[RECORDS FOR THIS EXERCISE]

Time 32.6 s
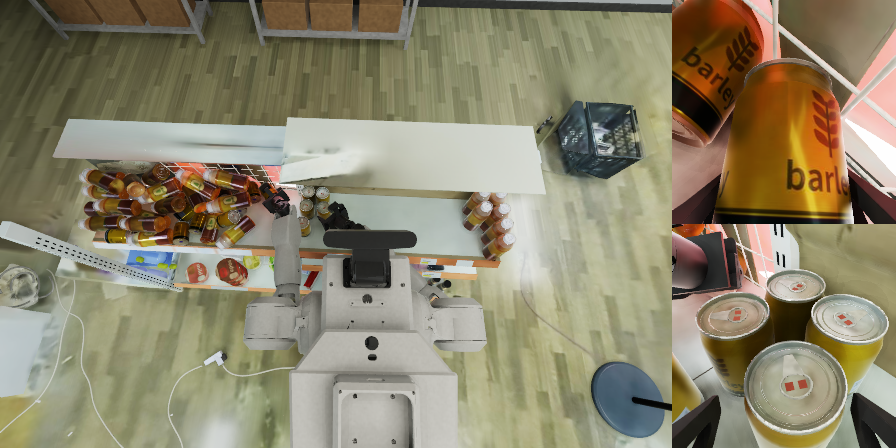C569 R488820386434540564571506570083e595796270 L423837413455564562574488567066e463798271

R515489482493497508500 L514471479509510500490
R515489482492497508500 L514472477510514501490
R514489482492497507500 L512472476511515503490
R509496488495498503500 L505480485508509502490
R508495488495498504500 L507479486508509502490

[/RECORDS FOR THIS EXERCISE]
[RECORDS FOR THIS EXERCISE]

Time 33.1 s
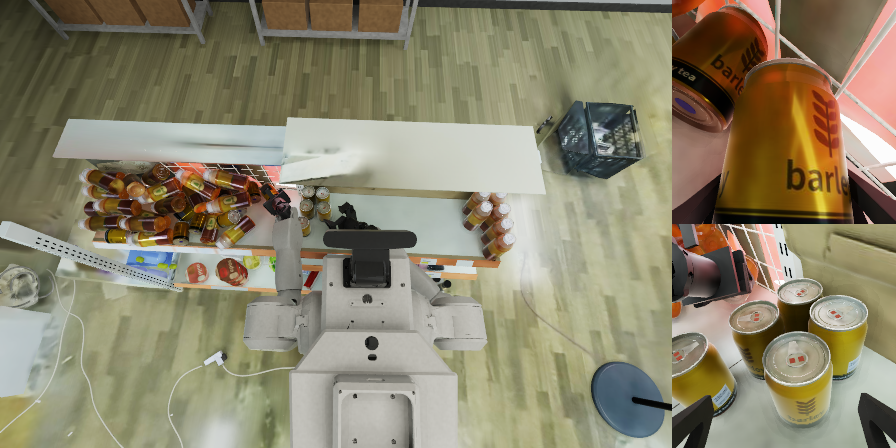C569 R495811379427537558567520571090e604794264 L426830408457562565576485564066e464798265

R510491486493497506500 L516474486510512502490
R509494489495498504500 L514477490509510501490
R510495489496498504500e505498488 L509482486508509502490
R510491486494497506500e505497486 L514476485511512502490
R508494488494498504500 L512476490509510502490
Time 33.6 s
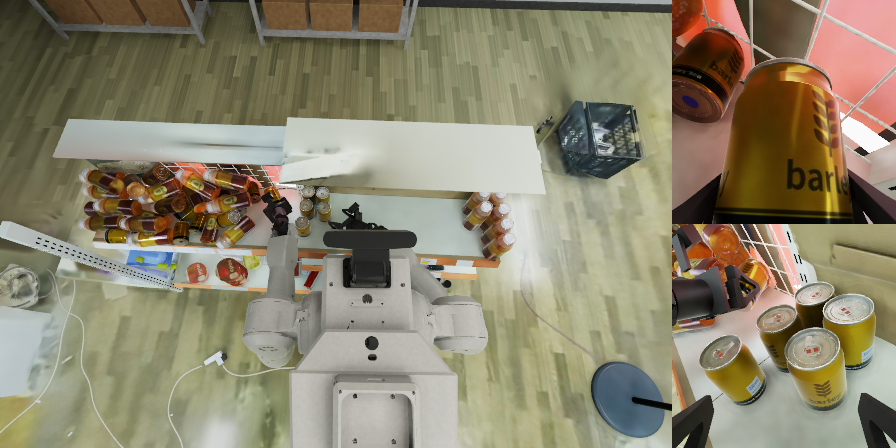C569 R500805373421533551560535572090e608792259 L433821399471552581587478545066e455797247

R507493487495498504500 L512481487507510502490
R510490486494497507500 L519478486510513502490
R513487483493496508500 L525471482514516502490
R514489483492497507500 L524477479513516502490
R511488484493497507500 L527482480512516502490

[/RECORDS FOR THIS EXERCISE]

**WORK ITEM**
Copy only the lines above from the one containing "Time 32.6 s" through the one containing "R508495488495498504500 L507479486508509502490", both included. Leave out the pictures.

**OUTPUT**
Time 32.6 s
C569 R488820386434540564571506570083e595796270 L423837413455564562574488567066e463798271

R515489482493497508500 L514471479509510500490
R515489482492497508500 L514472477510514501490
R514489482492497507500 L512472476511515503490
R509496488495498503500 L505480485508509502490
R508495488495498504500 L507479486508509502490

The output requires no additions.